Coronavirus: también una lección sobre el medio ambiente
Para cuando nos demos cuenta, será irremediablemente tarde. Las inesperadas catástrofes que nos parecen inexplicables son la consecuencia de desequilibrios que nosotros mismos causamos, aunque no nos resulta evidente. Los efectos acumulativos -aunque a veces imperceptibles- sobre el medio ambiente de nuestra actividad industrial y nuestro modo de vida (los residuos, subproductos indeseados de nuestra civilización técnica) terminan por convertir ese cambio cuantitativo en un cambio cualitativo.
Es precisamente la gradualidad de ese proceso lo que resulta engañoso, desconcertante para nuestro sentido común. Pero alcanzado un punto crítico que todo nuestro saber acumulado es incapaz de predecir, esos cambios en la temperatura de la atmósfera o de los mares que nos parecen pequeños, insignificantes, terminan por producir efectos gigantescos, abrumadores.
Medio grado más en la temperatura promedio del planeta parece poco, pero eso puede significar miles de kilómetros para el avance de enfermedades tropicales, como el dengue. O nuevas temperaturas extremas, como las que desataron incendios gigantescos en Australia, arrasando millones de hectáreas, matando más de un millón de animales silvestres y probablemente extinguiendo varias especies, además de las pérdidas económicas y humanas sin precedente.
A pesar de las explicaciones de la comunidad científica sobre el cambio climático, la acidificación de los océanos, el nivel del mar o el derretimiento de los hielos que antes llamábamos eternos, nuestro sentido común se resiste a entender la correlación entre los pequeños números y los grandes números.

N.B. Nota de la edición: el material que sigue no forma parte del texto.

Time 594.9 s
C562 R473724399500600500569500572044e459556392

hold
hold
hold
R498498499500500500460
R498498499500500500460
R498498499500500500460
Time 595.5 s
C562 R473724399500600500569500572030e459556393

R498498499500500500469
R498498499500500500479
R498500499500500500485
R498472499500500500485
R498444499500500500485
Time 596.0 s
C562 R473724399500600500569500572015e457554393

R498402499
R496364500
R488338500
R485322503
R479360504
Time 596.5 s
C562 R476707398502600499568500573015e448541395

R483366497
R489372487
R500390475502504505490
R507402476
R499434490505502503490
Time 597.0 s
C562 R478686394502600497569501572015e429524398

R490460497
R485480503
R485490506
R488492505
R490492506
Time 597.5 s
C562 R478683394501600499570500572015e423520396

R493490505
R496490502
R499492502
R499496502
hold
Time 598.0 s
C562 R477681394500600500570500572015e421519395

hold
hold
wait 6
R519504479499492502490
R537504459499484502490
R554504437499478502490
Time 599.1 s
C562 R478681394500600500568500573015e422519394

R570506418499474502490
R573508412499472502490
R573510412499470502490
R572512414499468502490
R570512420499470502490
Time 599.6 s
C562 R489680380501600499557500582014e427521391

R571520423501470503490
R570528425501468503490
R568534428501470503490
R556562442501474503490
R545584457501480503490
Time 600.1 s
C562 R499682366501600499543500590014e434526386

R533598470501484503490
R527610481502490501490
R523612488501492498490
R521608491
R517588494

El coronavirus resulta de una única mutación microscópica en algún lugar de China, pero la escala de su efecto en un mundo superpoblado produce cientos de miles de enfermos, tal vez millones, una pandemia de escala incontrolable, una catástrofe que nos resulta inexplicable. Aunque no podemos vincular directamente los cambios demográficos, las emisiones de gases de efecto invernadero, o el uso extensivo de antibióticos o pesticidas con cada una de estas catástrofes, vienen a desenmascarar la sensación de seguridad de nuestra civilización técnica.

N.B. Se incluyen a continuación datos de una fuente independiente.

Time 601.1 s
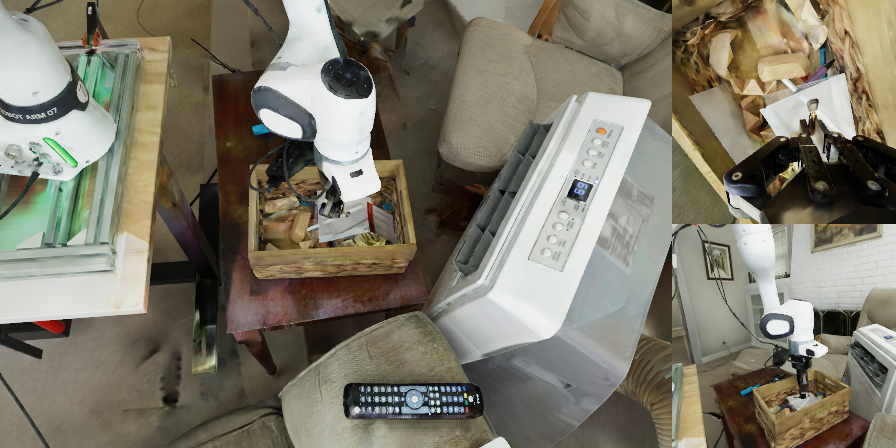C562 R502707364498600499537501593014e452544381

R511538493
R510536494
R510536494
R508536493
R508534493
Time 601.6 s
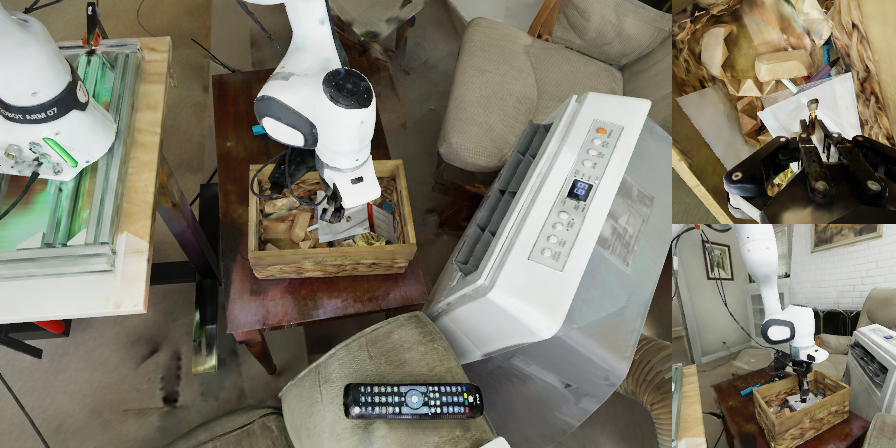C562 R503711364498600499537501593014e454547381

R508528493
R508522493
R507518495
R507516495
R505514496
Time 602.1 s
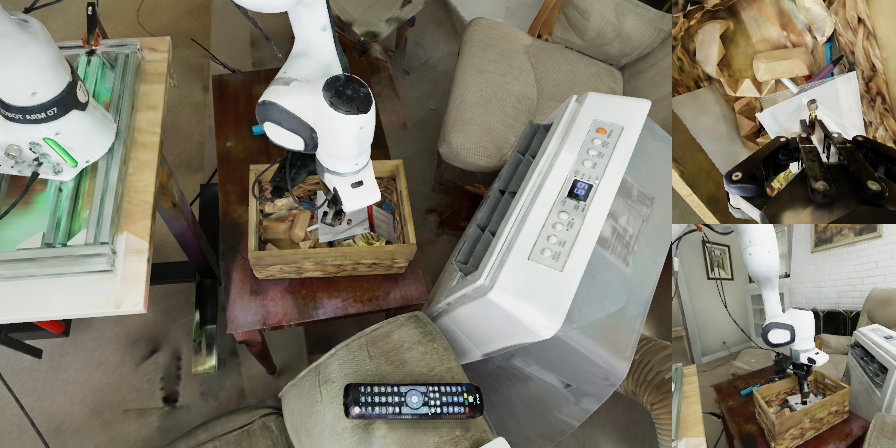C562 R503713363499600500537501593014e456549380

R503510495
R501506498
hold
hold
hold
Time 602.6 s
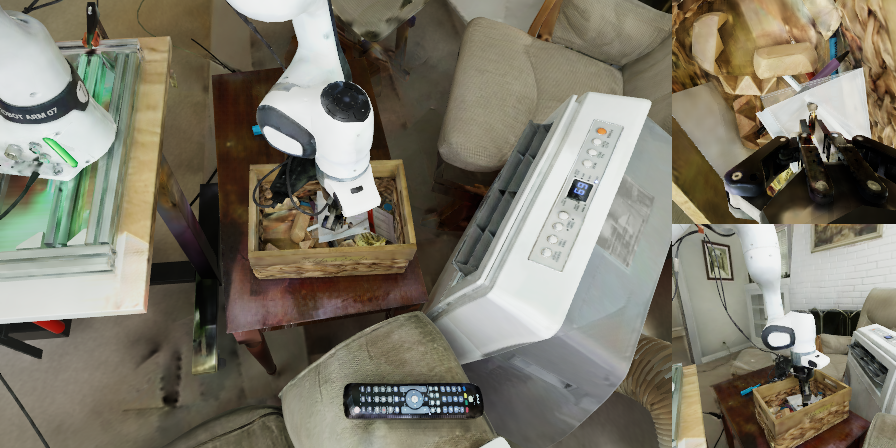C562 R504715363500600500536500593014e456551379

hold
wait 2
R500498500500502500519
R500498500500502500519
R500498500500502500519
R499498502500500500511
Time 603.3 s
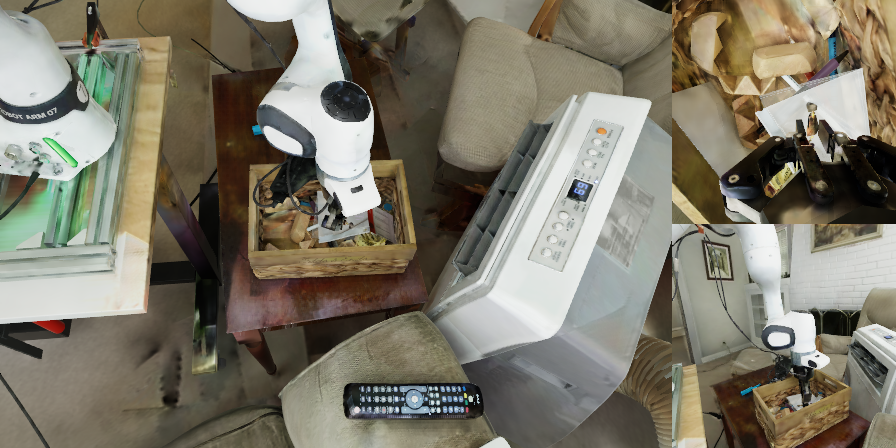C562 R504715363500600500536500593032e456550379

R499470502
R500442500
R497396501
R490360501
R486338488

Somos poco conscientes de que todos nuestros sistemas de supervivencia, económicos, alimentarios, energéticos o de salud están diseñados sobre un punto de equilibrio. Equilibrio entre demanda y oferta, entre necesidades y recursos, entre patógenos y antibióticos, entre malezas y cultivo. Las ciudades, por ejemplo, están siempre localizadas en una posición de equilibrio entre el acceso al agua y la defensa del agua. Ese punto estratégico hallado a lo largo de los siglos es extraordinariamente frágil a las variaciones en el nivel del mar y de los ríos, ambos afectados por el cambio climático. Aunque el incremento anual del nivel de los mares se mide en milímetros, estos alcanzarán súbitamente máximos inéditos que nuestras infraestructuras no podrán soportar. El cambio gradual se habrá manifestado violentamente, y con ello amenazará no solo la comodidad de nuestras casas, destruirá los sistemas sanitarios de saneamiento y provisión de agua desencadenando emergencias sanitarias para las que tampoco estamos preparados. Entonces, ya será tarde, solo podremos paliar las consecuencias.

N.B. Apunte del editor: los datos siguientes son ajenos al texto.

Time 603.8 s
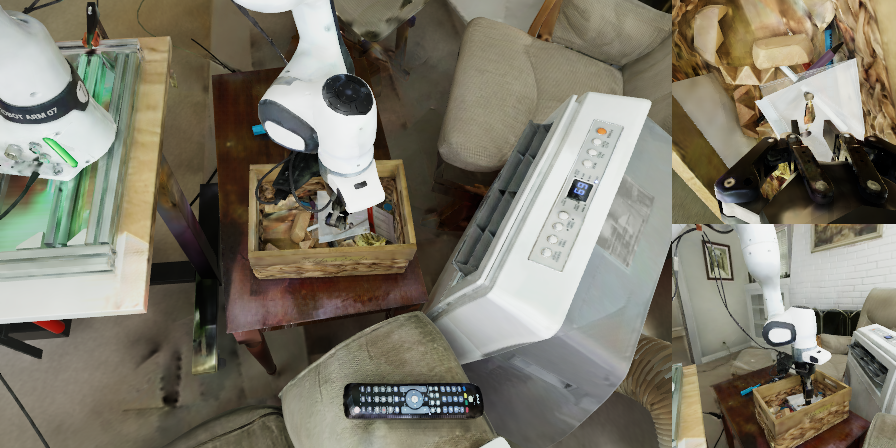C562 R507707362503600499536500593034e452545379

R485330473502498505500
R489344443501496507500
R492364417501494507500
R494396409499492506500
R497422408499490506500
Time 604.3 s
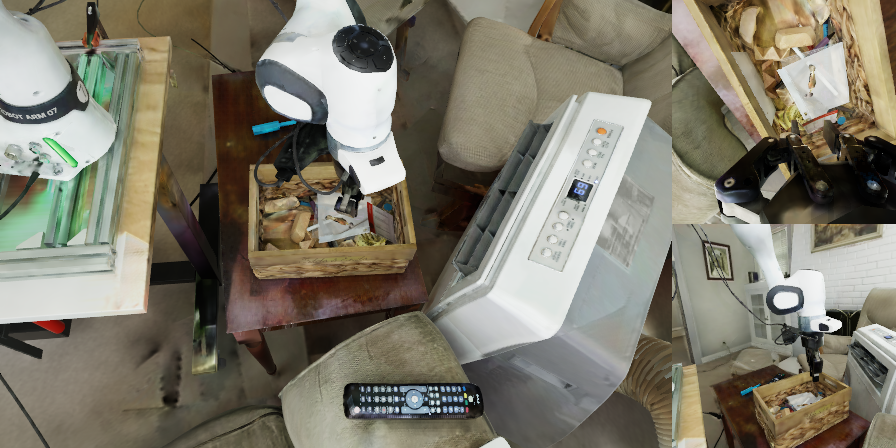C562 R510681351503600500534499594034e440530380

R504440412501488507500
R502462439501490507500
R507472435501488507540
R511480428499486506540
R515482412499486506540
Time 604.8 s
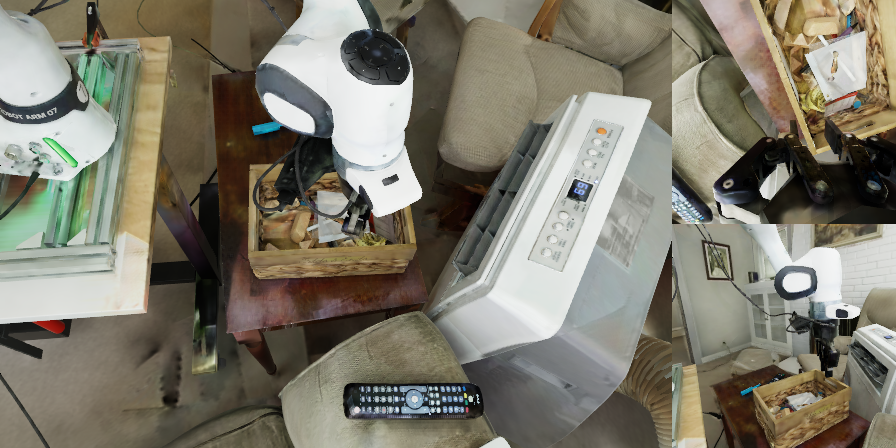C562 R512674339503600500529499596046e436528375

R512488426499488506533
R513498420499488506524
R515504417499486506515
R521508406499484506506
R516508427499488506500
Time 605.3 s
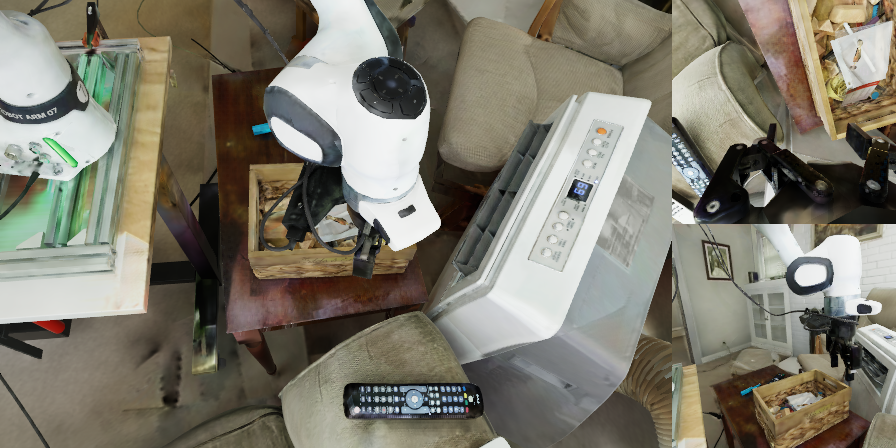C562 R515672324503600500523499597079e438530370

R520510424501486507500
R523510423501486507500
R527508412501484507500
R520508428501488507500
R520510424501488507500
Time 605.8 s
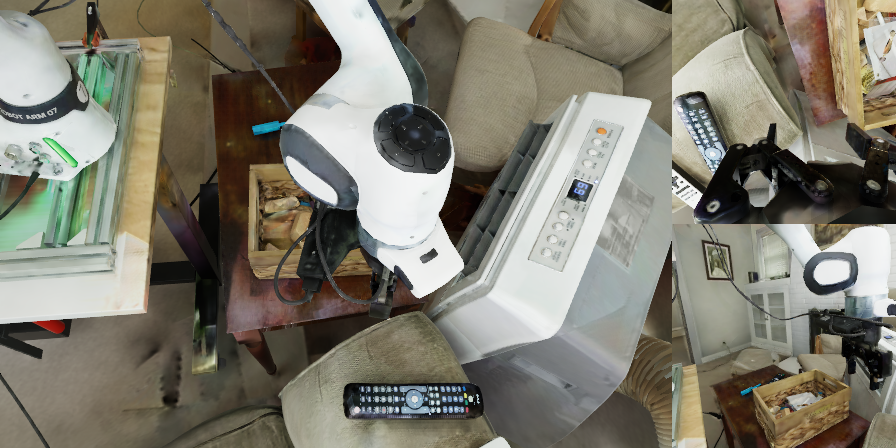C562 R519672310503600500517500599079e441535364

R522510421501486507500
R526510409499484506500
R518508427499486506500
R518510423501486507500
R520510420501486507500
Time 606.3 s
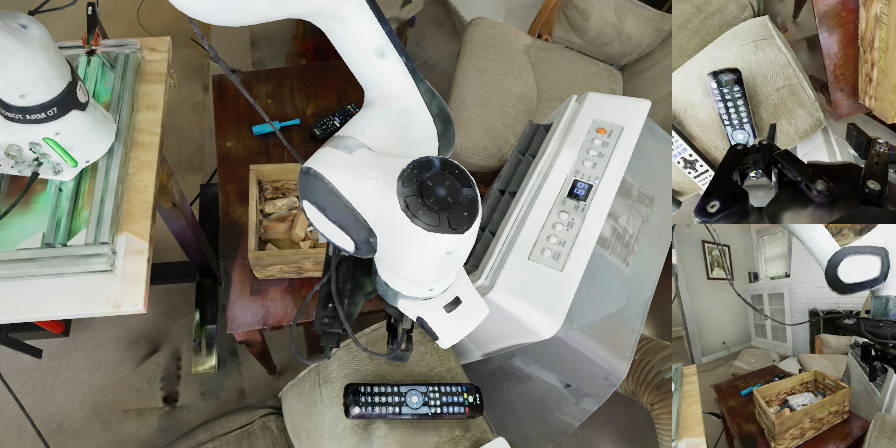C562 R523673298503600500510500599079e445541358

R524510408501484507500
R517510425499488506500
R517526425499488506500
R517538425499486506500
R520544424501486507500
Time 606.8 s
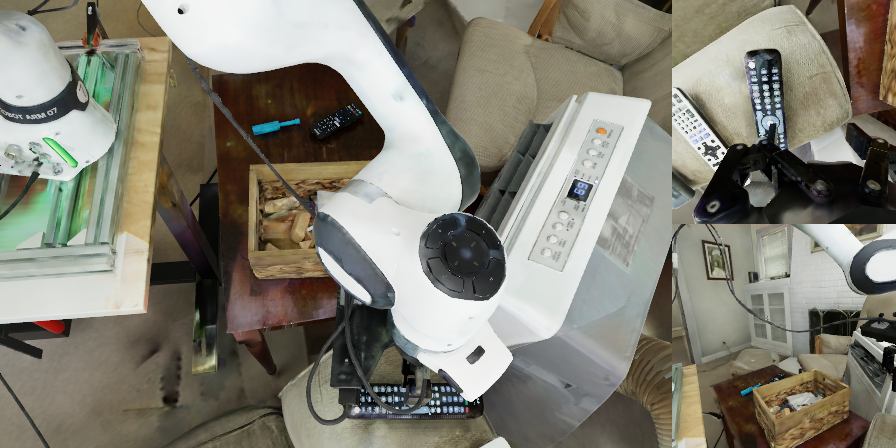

Ya es tarde para evitar un calentamiento global de 1,5 grados, que era considerado muy grave. Los científicos del Panel Intergubernamental de Cambio Climático nos dicen que deberíamos reducir un 45% nuestras emisiones de gases de combustibles fósiles antes de 2030 para evitar que el calentamiento global supere los 2 grados.
Sin una percepción pública de la correlación entre los pequeños números y los grandes números, llevar adelante las acciones necesarias ha demostrado ser políticamente imposible hasta ahora. La pregunta es si una pandemia de las dimensiones que ha tomado la provocada por el coronavirus, capaz de aterrorizar a las naciones avanzadas, desplomar las bolsas de valores o paralizar el turismo y el deporte, tendrá el poder de convencimiento que las catástrofes locales no han tenido.
La única vía de acción contra el cambio climático es global, es decir, con un consenso global y solidario entre todas las naciones. Igual que para el coronavirus, no hay remedios locales para catástrofes que son globales.
¿Aprenderemos la lección que nos ofrece la pandemia?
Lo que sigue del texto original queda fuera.